Aris Messinis/AFP
Aris Messinis/AFP

Gregos driblam restrição abrindo conta na Bulgária

Atenas limitou saques de contas em bancos no país para evitar colapso do sistema financeiro; entretanto, é possível resgatar dinheiro em filiais de bancos gregos em outros países sem restrição

O Estado de S.Paulo

04 de agosto de 2015 | 02h03

Mais de 60 mil gregos abriram contas bancárias na vizinha Bulgária para evitar restrições aos saques em dinheiro impostas pelas autoridades do país mediterrâneo. Os gregos só têm de atravessar a fronteira para lugares como Petrich e Sandanski, 10 km e 20 km, respectivamente, da fronteira e procurar a filial local de algum banco grego.

É preciso apenas apresentar um documento de identidade e preencher alguns formulários e, em cerca de meia hora, a conta está aberta, com saques virtuais ilimitados. "Em dois dias, tivemos cinco depósitos abertos com mais de € 100mil cada e todos de cidadãos gregos", disse à agência de notícias EFE um funcionário de um banco em Petrich.

Embora o governo grego tenha relaxado as restrições do "corralito", continua em vigor no país o limite de € 60 por dia para saques em dinheiro em caixas eletrônicos ou € 420 uma única vez por semana. "Existem atualmente cerca de 60 mil clientes individuais abrindo contas em bancos gregos na Bulgária", disse o economista Krasen Stanchev, do Instituto de Economia de Mercado.

A ironia desse movimento é que 25% do mercado bancário búlgaro é detido por quatro bancos gregos: Alpha Bank, UBB, Piraeus Bank e Postbank.
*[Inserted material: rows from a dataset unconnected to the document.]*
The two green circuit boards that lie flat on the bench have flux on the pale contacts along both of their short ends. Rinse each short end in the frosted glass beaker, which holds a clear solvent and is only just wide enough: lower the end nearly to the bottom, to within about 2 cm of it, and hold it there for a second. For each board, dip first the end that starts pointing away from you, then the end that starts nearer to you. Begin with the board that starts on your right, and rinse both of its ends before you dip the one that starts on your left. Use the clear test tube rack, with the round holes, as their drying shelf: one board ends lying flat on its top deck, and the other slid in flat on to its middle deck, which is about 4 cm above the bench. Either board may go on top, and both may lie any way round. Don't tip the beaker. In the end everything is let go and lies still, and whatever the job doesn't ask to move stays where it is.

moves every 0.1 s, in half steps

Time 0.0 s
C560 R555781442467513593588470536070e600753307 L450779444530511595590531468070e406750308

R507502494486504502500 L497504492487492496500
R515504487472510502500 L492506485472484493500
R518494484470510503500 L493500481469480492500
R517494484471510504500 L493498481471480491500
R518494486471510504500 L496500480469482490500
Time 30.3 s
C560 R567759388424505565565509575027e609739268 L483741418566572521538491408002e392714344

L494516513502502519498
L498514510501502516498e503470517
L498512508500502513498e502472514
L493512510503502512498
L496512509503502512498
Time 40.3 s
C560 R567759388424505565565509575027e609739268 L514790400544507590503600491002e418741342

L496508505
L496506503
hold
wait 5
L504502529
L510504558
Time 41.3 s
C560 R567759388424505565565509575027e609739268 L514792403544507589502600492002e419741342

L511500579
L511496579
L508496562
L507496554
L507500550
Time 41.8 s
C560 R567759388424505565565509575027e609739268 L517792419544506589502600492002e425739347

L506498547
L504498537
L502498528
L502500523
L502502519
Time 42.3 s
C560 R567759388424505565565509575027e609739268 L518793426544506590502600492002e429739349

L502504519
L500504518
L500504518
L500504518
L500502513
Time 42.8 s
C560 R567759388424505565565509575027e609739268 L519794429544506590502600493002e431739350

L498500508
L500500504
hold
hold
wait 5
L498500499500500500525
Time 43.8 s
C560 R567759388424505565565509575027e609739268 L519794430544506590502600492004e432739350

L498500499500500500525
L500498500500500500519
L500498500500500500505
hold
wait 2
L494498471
No entanto, os controladores búlgaros operam de forma independente das sedes na Grécia, por tratar-se de "bancos búlgaros com participação grega", conforme definido pelo Banco Nacional da Bulgária.

Os gregos estão autorizados a tomar € 2.000 em dinheiro ou o equivalente em moeda estrangeira para as viagens ao exterior, assim se alguém atravessar a fronteira com a Bulgária todos os dias durante uma semana, terá ao fim de sete dias legalmente € 14.000 na sua conta no país vizinho.

Além disso, cartões bancários emitidos por bancos estrangeiros não estão sujeitos aos limites de saques impostos pelas autoridades gregas.

Mercado acionário. Ainda ontem, a Bolsa de Atenas, que estava paralisada há cinco semanas, retomou as operações com uma violenta queda de 22,9% na abertura do pregão. Todos os componentes do Índice Athex operavam no vermelho nos primeiros minutos de negócios. As negociações de algumas empresas chegaram a ser suspensas. No fechamento, a Bolsa de Atenas encerrou o dia com queda de 16,23%.

O mercado acionário grego estava fechado desde 29 de junho, depois de o primeiro-ministro da Grécia, Alexis Tsipras, anunciar que o país faria um plebiscito para consultar a população sobre as exigências que credores internacionais fizeram para liberar uma nova ajuda financeira a Atenas.

A decisão de Tsipras repercutiu nos mercados financeiros globais e levou a Bolsa de Luxemburgo a suspender negócios com alguns bônus gregos, tanto corporativos quanto soberanos.

Nos últimos 12 meses, e considerando-se as perdas na abertura de ontem, o Athex acumula desvalorização de 47%. (Com agências internacionais).